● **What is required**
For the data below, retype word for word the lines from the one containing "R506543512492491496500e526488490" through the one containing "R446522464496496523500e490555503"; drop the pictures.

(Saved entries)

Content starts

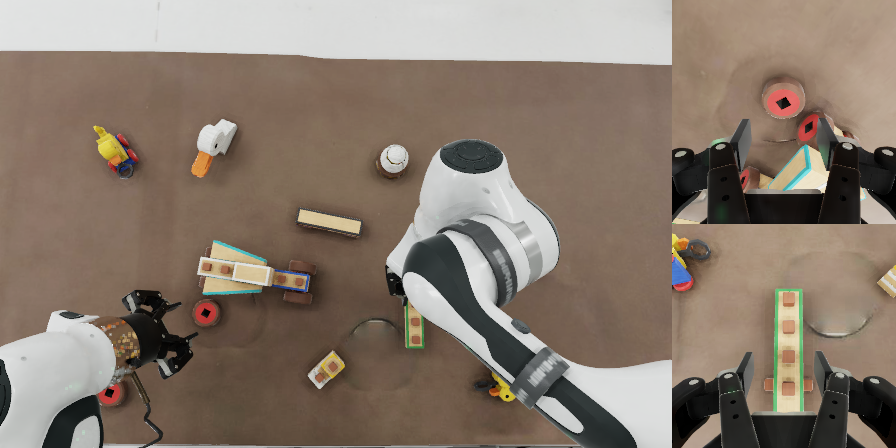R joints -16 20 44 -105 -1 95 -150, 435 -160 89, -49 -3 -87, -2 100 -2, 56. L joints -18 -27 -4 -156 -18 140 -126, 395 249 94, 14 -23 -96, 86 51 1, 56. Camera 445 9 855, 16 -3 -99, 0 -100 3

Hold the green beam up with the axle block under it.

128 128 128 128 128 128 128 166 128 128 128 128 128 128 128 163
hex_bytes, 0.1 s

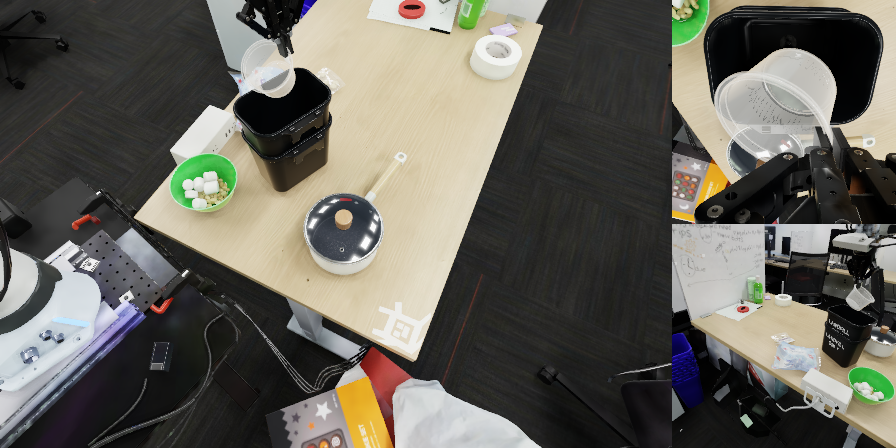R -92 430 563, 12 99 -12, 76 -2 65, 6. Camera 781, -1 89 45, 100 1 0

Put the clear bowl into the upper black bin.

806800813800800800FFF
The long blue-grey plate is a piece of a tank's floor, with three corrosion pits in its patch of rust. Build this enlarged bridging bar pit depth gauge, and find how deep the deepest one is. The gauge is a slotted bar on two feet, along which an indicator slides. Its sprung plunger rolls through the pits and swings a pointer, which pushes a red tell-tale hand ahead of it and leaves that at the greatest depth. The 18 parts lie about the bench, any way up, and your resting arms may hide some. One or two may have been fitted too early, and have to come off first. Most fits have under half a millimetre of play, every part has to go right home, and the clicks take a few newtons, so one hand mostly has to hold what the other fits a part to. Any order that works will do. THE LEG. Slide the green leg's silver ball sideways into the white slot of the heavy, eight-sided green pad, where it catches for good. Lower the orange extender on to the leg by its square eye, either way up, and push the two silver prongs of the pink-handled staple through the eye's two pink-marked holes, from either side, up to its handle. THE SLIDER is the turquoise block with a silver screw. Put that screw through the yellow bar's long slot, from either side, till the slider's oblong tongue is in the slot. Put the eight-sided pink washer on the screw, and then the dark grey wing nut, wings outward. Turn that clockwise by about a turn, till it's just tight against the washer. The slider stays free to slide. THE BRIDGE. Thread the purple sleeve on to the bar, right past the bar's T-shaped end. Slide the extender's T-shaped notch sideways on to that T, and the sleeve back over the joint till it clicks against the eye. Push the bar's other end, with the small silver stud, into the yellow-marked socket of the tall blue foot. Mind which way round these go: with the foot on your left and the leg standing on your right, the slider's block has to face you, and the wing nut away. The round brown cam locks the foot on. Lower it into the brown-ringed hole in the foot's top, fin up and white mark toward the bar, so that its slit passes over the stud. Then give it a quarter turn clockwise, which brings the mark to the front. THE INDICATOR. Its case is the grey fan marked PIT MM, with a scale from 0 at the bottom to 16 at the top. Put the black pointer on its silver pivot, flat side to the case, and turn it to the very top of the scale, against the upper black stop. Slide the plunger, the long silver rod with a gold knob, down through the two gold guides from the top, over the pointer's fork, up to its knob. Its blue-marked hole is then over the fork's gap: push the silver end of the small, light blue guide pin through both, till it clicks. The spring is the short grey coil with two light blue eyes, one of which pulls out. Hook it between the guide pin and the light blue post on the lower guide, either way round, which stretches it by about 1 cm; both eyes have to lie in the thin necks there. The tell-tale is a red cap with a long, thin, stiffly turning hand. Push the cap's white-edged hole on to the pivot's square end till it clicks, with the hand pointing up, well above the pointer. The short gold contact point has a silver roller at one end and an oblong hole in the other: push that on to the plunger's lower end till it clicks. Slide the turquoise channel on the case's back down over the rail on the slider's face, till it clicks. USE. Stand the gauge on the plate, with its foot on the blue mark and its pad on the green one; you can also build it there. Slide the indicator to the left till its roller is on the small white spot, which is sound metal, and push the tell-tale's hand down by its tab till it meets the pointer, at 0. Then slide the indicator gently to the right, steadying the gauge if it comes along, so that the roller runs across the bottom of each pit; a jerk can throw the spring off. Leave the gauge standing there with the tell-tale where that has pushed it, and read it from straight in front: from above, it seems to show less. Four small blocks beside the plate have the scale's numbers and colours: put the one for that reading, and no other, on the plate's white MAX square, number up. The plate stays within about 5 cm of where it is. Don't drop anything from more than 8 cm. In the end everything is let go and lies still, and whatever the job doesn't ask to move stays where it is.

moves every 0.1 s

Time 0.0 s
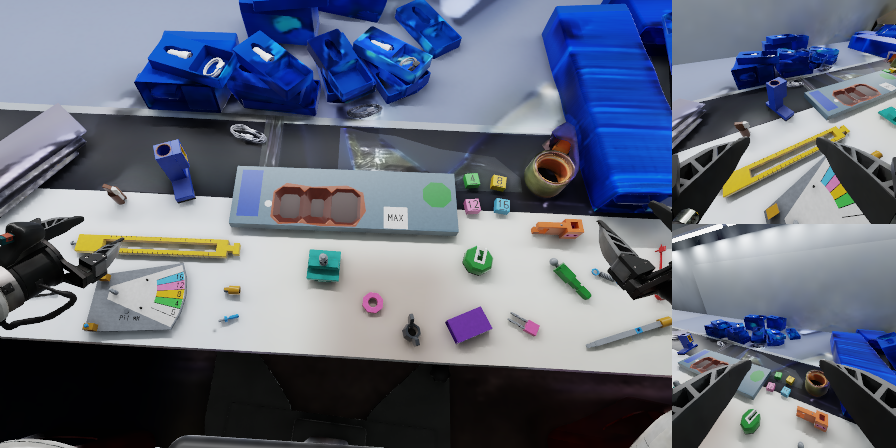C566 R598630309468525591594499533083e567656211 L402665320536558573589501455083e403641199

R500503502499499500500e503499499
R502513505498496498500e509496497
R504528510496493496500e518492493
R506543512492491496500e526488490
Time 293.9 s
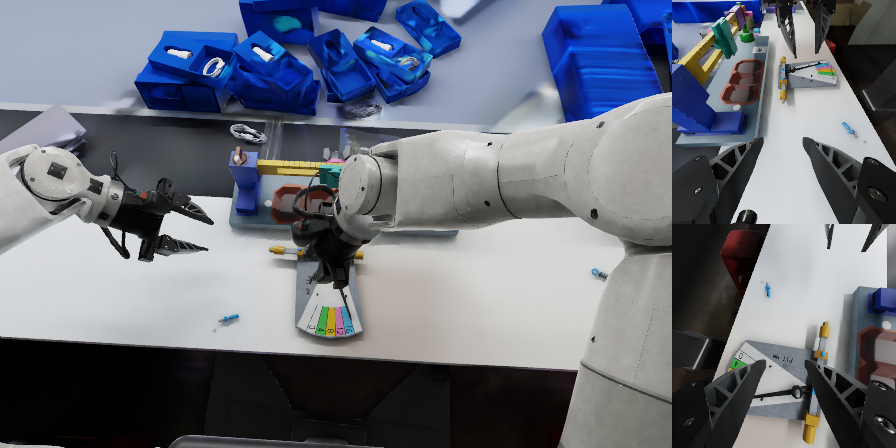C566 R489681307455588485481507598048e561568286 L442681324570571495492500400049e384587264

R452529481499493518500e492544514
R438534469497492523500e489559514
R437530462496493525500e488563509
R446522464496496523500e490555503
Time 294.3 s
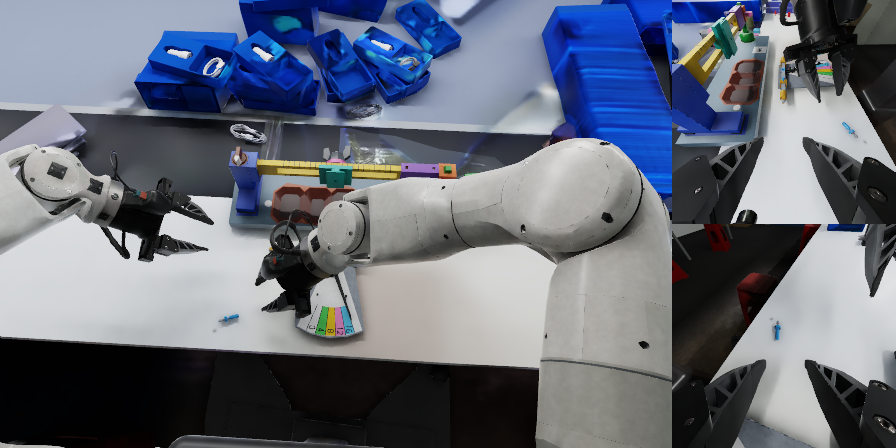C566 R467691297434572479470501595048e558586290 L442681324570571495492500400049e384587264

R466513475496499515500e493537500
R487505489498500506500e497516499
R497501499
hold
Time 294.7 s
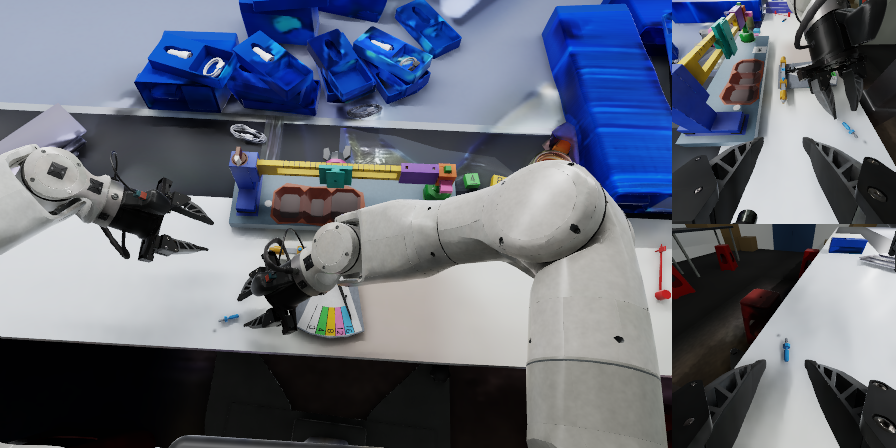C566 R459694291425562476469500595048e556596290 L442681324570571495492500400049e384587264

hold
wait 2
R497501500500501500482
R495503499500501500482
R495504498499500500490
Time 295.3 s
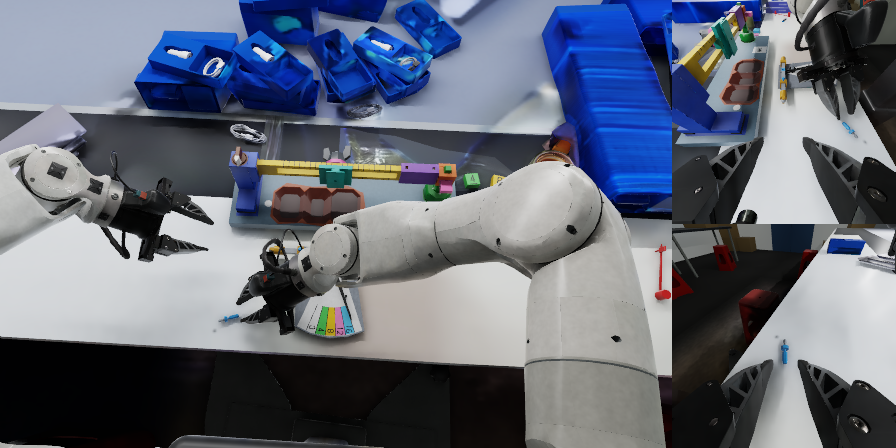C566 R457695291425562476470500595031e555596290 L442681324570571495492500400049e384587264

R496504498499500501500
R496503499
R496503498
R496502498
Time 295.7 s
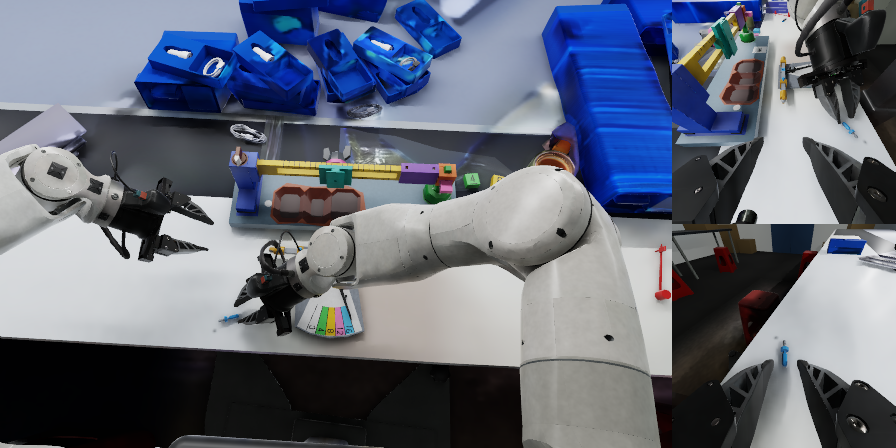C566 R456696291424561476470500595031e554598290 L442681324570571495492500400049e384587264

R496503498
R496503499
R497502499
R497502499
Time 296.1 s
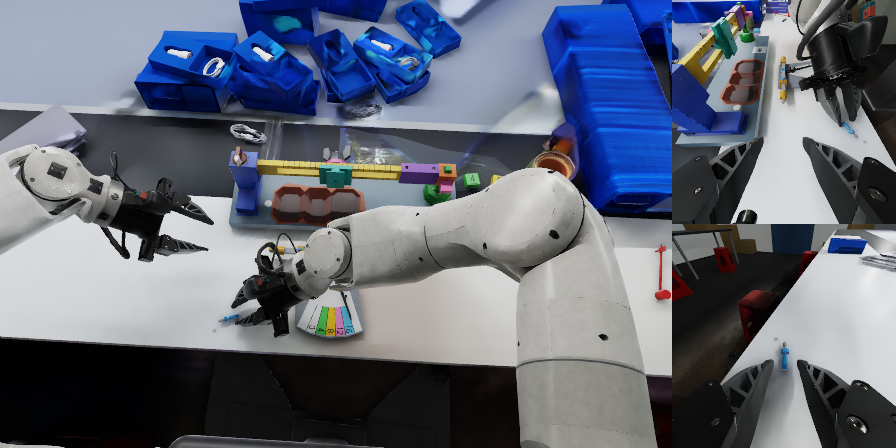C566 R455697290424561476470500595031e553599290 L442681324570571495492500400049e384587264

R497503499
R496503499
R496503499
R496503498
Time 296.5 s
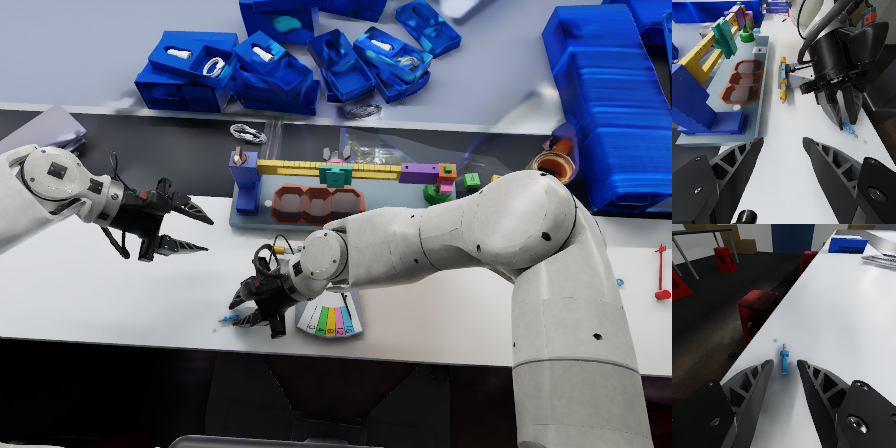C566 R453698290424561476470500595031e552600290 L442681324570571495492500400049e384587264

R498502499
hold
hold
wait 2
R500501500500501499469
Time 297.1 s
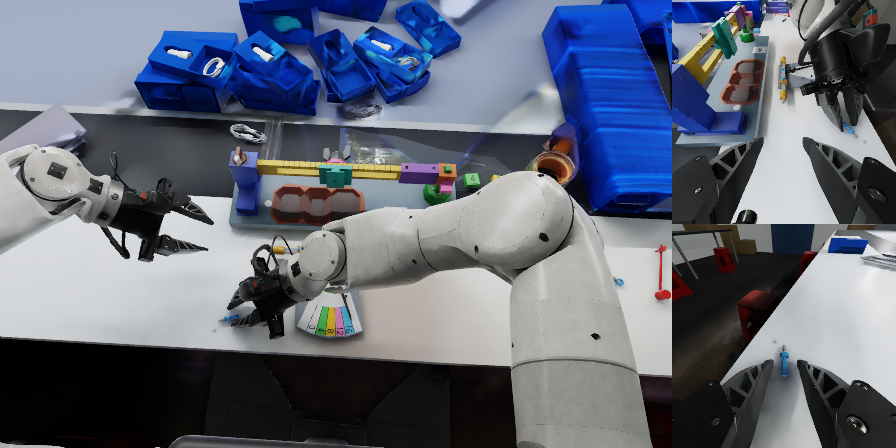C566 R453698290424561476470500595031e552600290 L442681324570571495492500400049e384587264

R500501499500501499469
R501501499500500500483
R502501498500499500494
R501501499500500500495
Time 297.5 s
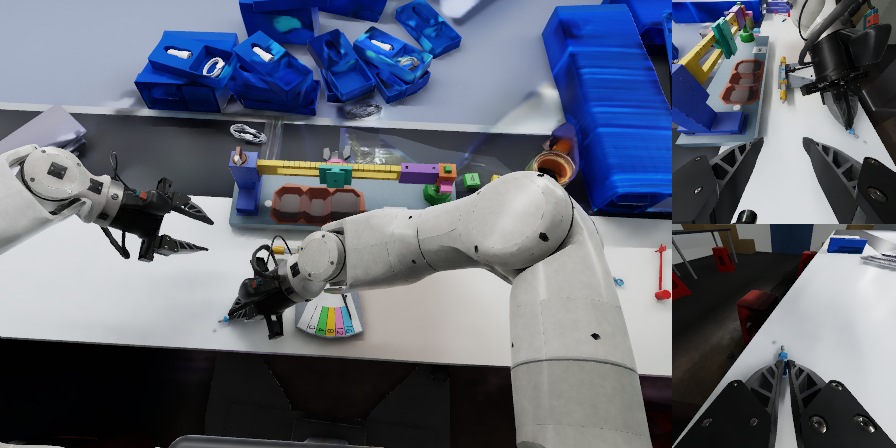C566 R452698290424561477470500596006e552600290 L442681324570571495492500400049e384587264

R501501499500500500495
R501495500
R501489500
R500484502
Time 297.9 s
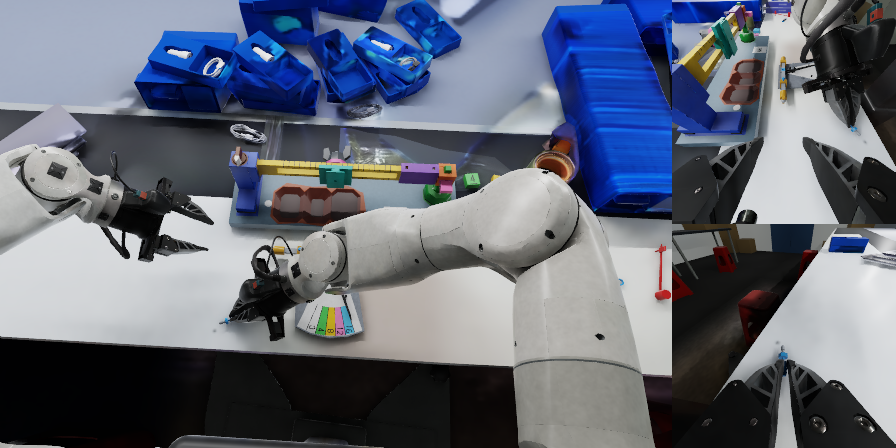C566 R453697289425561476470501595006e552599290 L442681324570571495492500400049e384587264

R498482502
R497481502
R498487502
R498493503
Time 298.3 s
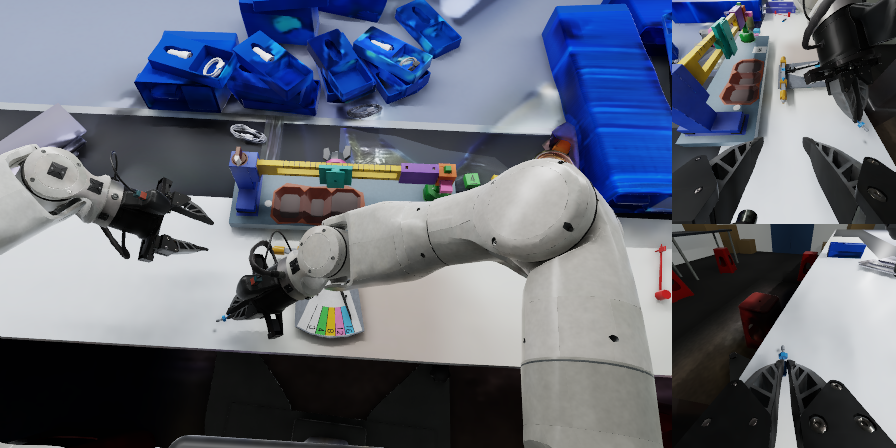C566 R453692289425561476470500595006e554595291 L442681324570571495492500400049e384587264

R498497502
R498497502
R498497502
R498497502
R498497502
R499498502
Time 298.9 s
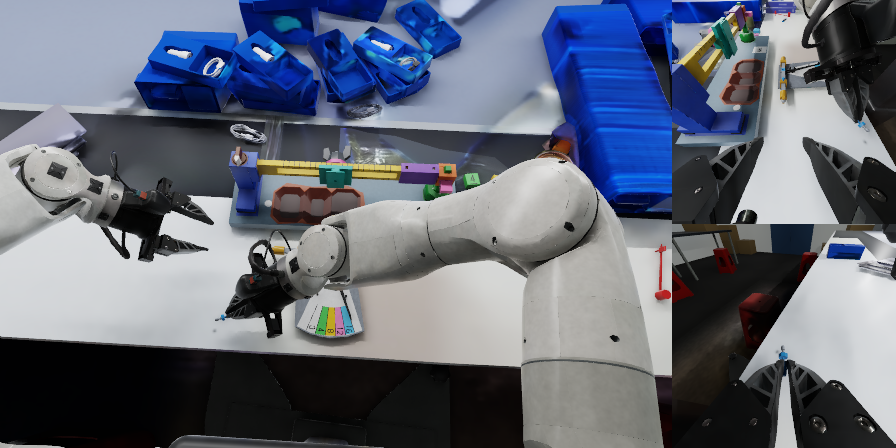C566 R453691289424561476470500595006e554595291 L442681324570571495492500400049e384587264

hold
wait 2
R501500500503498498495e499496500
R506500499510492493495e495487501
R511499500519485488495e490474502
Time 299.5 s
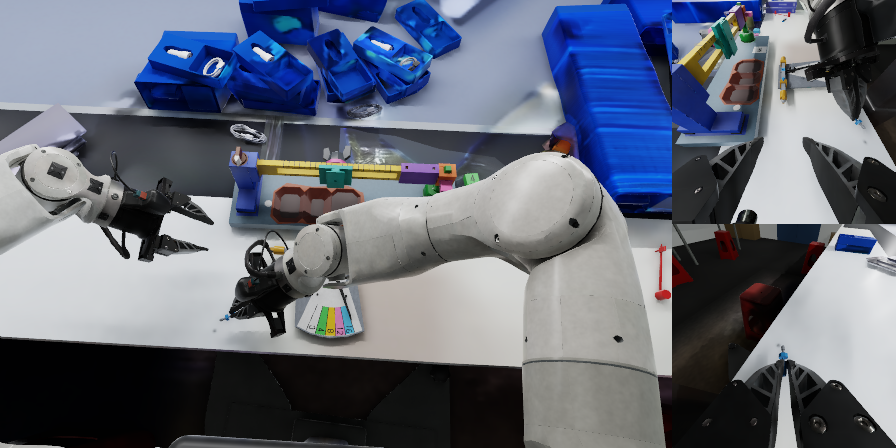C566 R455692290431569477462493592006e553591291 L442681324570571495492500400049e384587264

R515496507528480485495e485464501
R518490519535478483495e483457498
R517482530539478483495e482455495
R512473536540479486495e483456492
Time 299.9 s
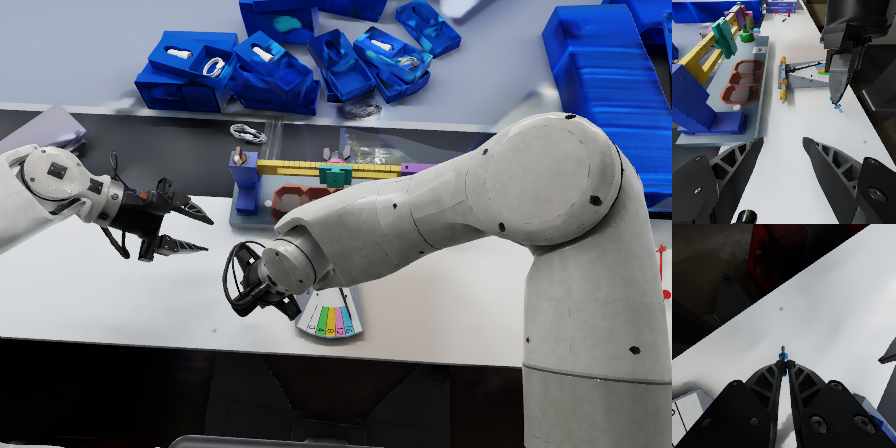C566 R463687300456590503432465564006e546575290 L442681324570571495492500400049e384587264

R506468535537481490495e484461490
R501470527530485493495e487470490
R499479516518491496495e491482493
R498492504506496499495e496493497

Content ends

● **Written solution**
R506543512492491496500e526488490
Time 293.9 s
C566 R489681307455588485481507598048e561568286 L442681324570571495492500400049e384587264

R452529481499493518500e492544514
R438534469497492523500e489559514
R437530462496493525500e488563509
R446522464496496523500e490555503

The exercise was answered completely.